= Valerie Browning =

Australian nurse and overseas aid volunteer

Valerie Browning (born 1950) is an Australian nurse who is known for her work with Afar people in Ethiopia. She founded the Afar Pastoral Development Association and the Barbara May Hospital.

==Background==

Browning was born in southern England but raised in an Anglican family in Armidale, New South Wales where her father, a former British Army officer, was a horticulturalist and her mother a nurse with 8 children. In the 1960s she was sent by her parents to nursing school in Sydney at the age of 16 or 17, because her large family struggled financially. She was later enlisted on graduation from Royal Alexandra Hospital and midwifery training by a fellow nurse Rowene Brooker, on a scheme for medical personnel to support victims of the 1973 Ethiopian famine. The two knew nothing of Ethiopia or African life, and left Australian ten days later and travelled straight from Addis Ababa to the East African Rift and down into the Danakil Desert, nomadic Afar country, caring for malnourished and sick people.

Outraged by the suffering she witnessed, she continued working in and fundraising for the region, notably in Ethiopia, Somalia, Djibouti and Eritrea, and she has also worked in Sudanese refugee camps. In those years, she financed her trips by working part-time in Sydney, at the Royal Women's Hospital in Melbourne, and in Saudi Arabia. At various times she was declared persona non-grata in Ethiopia and Djibouti for reporting on human rights abuses.
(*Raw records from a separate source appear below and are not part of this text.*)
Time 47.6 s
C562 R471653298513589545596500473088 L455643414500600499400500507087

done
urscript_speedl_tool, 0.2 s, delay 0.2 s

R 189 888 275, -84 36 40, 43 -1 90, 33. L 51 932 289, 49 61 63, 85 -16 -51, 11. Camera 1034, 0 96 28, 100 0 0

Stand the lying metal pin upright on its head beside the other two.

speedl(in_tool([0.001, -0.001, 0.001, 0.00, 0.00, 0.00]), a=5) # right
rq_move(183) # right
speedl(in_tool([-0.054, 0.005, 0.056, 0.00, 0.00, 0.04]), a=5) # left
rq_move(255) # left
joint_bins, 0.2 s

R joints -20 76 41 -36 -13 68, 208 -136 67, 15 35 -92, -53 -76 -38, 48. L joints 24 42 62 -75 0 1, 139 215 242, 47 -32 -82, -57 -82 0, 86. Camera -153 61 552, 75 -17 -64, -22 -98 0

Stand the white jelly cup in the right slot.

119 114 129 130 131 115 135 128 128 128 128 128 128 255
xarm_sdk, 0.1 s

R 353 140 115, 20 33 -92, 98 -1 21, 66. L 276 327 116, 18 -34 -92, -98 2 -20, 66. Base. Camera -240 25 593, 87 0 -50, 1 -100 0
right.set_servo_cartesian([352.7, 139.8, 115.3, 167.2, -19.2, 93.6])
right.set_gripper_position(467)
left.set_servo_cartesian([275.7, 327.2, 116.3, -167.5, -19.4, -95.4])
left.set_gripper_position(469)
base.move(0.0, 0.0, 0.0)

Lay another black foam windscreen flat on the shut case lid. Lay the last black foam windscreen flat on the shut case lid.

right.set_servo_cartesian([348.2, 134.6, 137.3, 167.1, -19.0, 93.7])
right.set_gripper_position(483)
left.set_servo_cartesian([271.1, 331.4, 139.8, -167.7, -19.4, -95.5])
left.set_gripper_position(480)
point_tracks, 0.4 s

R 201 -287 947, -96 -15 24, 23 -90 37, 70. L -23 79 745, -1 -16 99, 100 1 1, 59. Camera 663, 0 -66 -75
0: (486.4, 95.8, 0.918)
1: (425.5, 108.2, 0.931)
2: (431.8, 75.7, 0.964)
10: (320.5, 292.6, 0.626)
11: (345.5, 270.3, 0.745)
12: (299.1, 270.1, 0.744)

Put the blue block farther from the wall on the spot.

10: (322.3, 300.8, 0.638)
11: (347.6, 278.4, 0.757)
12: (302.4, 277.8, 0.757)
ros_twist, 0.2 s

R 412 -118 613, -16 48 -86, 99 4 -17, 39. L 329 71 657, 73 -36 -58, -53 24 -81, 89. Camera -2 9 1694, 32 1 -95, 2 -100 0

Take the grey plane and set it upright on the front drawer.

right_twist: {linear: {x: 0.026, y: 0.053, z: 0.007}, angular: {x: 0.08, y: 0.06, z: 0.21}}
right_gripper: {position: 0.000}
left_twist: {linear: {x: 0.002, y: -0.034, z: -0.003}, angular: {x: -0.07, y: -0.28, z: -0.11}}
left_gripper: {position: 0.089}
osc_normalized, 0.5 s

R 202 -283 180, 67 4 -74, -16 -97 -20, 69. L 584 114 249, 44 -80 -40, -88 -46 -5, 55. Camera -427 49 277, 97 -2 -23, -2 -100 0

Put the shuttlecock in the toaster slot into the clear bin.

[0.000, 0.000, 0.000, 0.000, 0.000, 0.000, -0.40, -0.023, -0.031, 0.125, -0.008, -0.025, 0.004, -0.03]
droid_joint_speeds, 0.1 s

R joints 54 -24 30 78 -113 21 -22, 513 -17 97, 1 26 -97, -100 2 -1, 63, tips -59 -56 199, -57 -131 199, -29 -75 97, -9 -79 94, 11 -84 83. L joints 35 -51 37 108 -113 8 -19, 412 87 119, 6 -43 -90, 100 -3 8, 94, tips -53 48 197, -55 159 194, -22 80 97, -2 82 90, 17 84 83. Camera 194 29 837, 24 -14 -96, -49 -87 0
She settled full-time in northern Ethiopia with Afar people following her marriage in 1989, and after more than 35 years in the region and the town of Logia is still helping Afar with basic needs of life such as safe child birth and healthcare based from the Barbara May Hospital, which receives international funding. Her Association has aided access to education and healthcare, including childhood vaccination programs, even in very most remote areas. Her work has carried on despite the Ethiopian Civil War and the more recent Tigray War, and various other conflicts affecting Tigray, Amhara, and the surrounding region which have negatively affected local people.

==Recognition==

In 1999, she was appointed a Member of the Order of Australia for service to international humanitarian aid.

She won Rotary International's The One Award in 2012.

==Personal==
Browning married an elder of an Afar clan, Ismael Ali Gardo, in 1989, having first met in 1986. Their daughter Aisha was born in 1991, and works as a nurse in Sydney. She has two adopted sons, Rammid (2002) and Nabil (2014), both of whom live in Ethiopia. She is a practicing Christian, but is opposed to much Christian missionary activity in Africa.

Her nephew is Dr Andrew Browning AM, obstetrician and gynaecologist, who conducts obstetric fistula operations and is based in Amhara, Ethiopia.

==Book==
Her book, Maalika, My life among the Afar nomads of Africa was published in 2009, becoming a bestseller in Australia.